6.2. KahaDB Optimization

Overview

The Red Hat JBoss A-MQ message store has undergone a process of evolution. Currently, the KahaDB message store is the default (and recommended) message store, while the AMQ message store and the (original) kaha message store represent earlier generations of message store technology.

KahaDB architecture

The KahaDB architecture—as shown in Figure 6.3, “KahaDB Architecture”—is designed to facilitate high-speed message storage and retrieval. The bulk of the data is stored in rolling journal files (data logs), where all broker events are continuously appended. In particular, pending messages are also stored in the data logs.
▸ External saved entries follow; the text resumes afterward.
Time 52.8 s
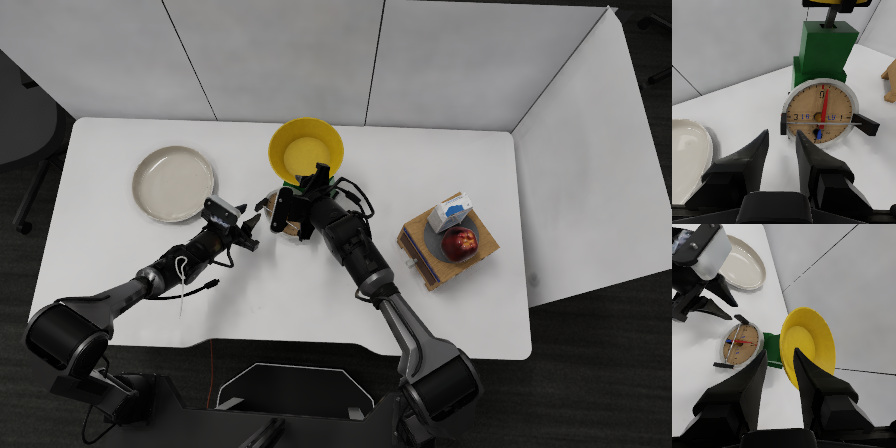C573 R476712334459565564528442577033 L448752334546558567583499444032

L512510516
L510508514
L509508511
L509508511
Figure 6.3. KahaDB Architecture

KahaDB Architecture
In order to facilitate rapid retrieval of messages from the data logs, a B-tree index is created, which contains pointers to the locations of all the messages embedded in the data log files. The complete B-tree index is stored on disk and part or all of the B-tree index is held in a cache in memory. Evidently, the B-tree index can work more efficiently, if the complete index fits into the cache.

Sample configuration

The following example shows how to configure a broker to use the KahaDB message store, by adding a persistenceAdapter element containing a kahaDB child element:
<broker brokerName="broker" persistent="true" useShutdownHook="false">
  ...
  <persistenceAdapter>
 <kahaDB directory="activemq-data" journalMaxFileLength="32mb"/>
  </persistenceAdapter>
</broker>
The directory property specifies the directory where the KahaDB files are stored and the journalMaxFileLength specifies the maximum size of a data log file.

Performance optimization

You can optimize the performance of the KahaDB message store by modifying the following properties (set as attributes on the kahaDB element):
  • indexCacheSize—(default 10000) specifies the size of the cache in units of pages (where one page is 4 KB by default). Generally, the cache should be as large as possible, to avoid swapping pages in and out of memory. Check the size of your metadata store file, db.data, to get some idea of how big the cache needs to be.
  • indexWriteBatchSize—(default 1000) defines the threshold for the number of dirty indexes that are allowed to accumulate, before KahaDB writes the cache to the store. If you want to maximize the speed of the broker, you could set this property to a large value, so that the store is updated only during checkpoints. But this carries the risk of losing a large amount of metadata, in the event of a system failure (causing the broker to restart very slowly).
  • journalMaxFileLength—(default 32mb) when the throughput of a broker is very large, you can fill up a journal file quite quickly. Because there is a cost associated with closing a full journal file and opening a new journal file, you can get a slight performance improvement by increasing the journal file size, so that this cost is incurred less frequently.
  • enableJournalDiskSyncs—(default true) normally, the broker performs a disk sync (ensuring that a message has been physically written to disk) before sending the acknowledgement back to a producer. You can obtain a substantial improvement in broker performance by disabling disk syncs (setting this property to false), but this reduces the reliability of the broker somewhat.
    Warning
    If you need to satisfy the JMS durability requirement and be certain that you do not lose any messages, do not disable journal disk syncs.
For more details about these KahaDB configuration properties, see Configuring Broker Persistence.

Optimizing disk syncs

On some operating systems, you can obtain better performance by configuring KahaDB to call the fdatasync() system call instead of the fsync() system call (the default), when writing to a file. The difference between these system calls is that fdatasync() updates only the file data, whereas fsync() updates both the file data and the file metadata (for example, the access time).
To enable this optimization, add the following system property setting to the etc/system.properties file in your JBoss A-MQ installation:
org.apache.activemq.kahaDB.files.skipMetadataUpdate=true
Note
This optimization might not be effective on all operating systems, because it ultimately relies on the Java Virtual Machine (JVM) implementation to make the fdatasync() system call. When this option is enabled, the JBoss A-MQ runtime actually makes a call to java.nio.channels.FileChannel#force=false. For some JVMs, this can result in a call to fdatasync() (so that the optimization is effective), but with other JVMs it might be implemented using fsync() (so that the optimization has no effect).
Note
For users of Red Hat Enterprise Linux (RHEL), the implementation of fsync() on RHEL 6 is noticeably slower than on RHEL 4 (this is due to a bug fix in RHEL 6). So, this optimization works particularly well on the RHEL 6 platform, where fdatasync() is significantly faster.